4. The device for testing the temperature rise of frictional force on the surface of a gymnastics arena according to claim 2, characterized in that, A left clamping device for clamping the left side of the active friction sheet (3) and a right clamping device for clamping the right side of the active friction sheet (3) are installed and connected on the top plane (44). The left clamping device includes an upper left clamping plate (51) and a lower left clamping plate (52). The right clamping device includes an upper right clamping plate (53) and a lower right clamping plate (54). The lower left clamping plate (52) is fixed at the top plane (44). The upper left clamping plate (51) can move up and down relative to the lower left clamping plate (52). The lower right clamping plate (54) is fixed at the top plane (44). The upper right clamping plate (53) can move up and down relative to the lower right clamping plate (54).

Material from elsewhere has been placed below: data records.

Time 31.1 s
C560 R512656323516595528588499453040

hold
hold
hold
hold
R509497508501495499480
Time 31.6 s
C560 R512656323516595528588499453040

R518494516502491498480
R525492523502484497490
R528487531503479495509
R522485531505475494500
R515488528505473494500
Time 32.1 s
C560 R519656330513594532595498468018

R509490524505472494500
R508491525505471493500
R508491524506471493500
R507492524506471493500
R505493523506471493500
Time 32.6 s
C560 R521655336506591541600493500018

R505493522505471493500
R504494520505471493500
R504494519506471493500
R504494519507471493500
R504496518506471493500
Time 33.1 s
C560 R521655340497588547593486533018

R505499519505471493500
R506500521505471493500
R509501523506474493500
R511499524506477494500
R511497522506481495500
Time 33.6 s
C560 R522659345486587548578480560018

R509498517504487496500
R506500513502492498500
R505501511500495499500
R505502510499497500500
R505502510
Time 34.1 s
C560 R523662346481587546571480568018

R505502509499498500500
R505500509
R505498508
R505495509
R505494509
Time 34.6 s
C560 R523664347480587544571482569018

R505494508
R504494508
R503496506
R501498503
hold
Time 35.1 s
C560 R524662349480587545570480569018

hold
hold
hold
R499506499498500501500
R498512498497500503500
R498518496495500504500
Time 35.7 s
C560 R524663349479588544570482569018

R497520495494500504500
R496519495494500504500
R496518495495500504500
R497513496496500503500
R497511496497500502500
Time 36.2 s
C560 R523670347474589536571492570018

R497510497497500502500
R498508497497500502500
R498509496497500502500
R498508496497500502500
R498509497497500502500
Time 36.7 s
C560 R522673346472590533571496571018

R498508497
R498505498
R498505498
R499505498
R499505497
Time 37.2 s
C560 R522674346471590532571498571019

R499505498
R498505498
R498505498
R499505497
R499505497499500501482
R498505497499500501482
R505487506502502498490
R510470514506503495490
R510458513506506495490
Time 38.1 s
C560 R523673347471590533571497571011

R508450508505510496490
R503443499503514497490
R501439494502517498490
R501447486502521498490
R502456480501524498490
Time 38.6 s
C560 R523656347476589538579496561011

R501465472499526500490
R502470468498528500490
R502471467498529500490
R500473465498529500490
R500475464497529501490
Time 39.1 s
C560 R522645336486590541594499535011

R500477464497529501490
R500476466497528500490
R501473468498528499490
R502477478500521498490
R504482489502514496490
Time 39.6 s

5. The device for testing the temperature rise of frictional force on the surface of a gymnastics arena according to claim 1, characterized in that, The temperature sensor (w) is a wireless temperature sensor and is flexibly connected to the mobile test bench (2).
6. The device for testing the temperature rise of frictional force on the surface of a gymnastics arena according to claim 5, characterized in that, The temperature sensor (w) is mounted on a wheel (w1) at its bottom for it to move.
7. The device for testing the temperature rise of frictional force on the surface of a gymnastics arena according to claim 2, characterized in that, The movable test platform (2) has a rectangular frame structure. The pressing protrusion (4) is integrally connected between the front frame edge and the rear frame edge of the movable test platform (2). A left hole (201) is formed between the left side of the pressing protrusion (4) and the left frame edge of the movable test platform (2) for the left side portion of the active friction implementation sheet (3) to pass through from bottom to top. A right hole (202) is formed between the right side of the pressing protrusion (4) and the right frame edge of the movable test platform (2) for the right side portion of the active friction implementation sheet (3) to pass through from bottom to top.
8. The device for testing the temperature rise of frictional force on the surface of a gymnastics arena according to claim 1, characterized in that, A connecting rod (11) is fixed to the lower part of the drive head (1), and a connecting plate (12) is fixed on the movable test platform (2). A front and rear extension pin (13) is passed through and connected between the connecting plate (12) and the connecting rod (11), so that the connecting plate (12) can rotate around the connecting rod (11).
9. The device for testing the temperature rise of frictional force on the surface of a gymnastics arena according to claim 1, characterized in that, The drive frame includes a left column (61) and a right column (62), and a movable crossbeam (63) that can move up and down is connected between the left column (61) and the right column (62). A horizontal slider (630) that can move left and right is installed on the movable crossbeam (63), and the drive head (1) is fixed on the horizontal slider (630).
10. A device for testing the temperature rise of frictional force on the surface of a gymnastics arena according to claim 9, characterized in that, The left column (61) and the right column (62) are respectively equipped with a left longitudinal slider (610) and a right longitudinal slider (620) that can move up and down. The two ends of the moving beam (63) are respectively fixed on the left longitudinal slider (610) and the right longitudinal slider (620). The moving beam (63) is equipped with a transverse motor (64) for the transverse slider (630) to move left and right. The left column (61) or the right column (62) is equipped with a longitudinal motor (65) for the left longitudinal slider (610) and the right longitudinal slider (620) to move up and down.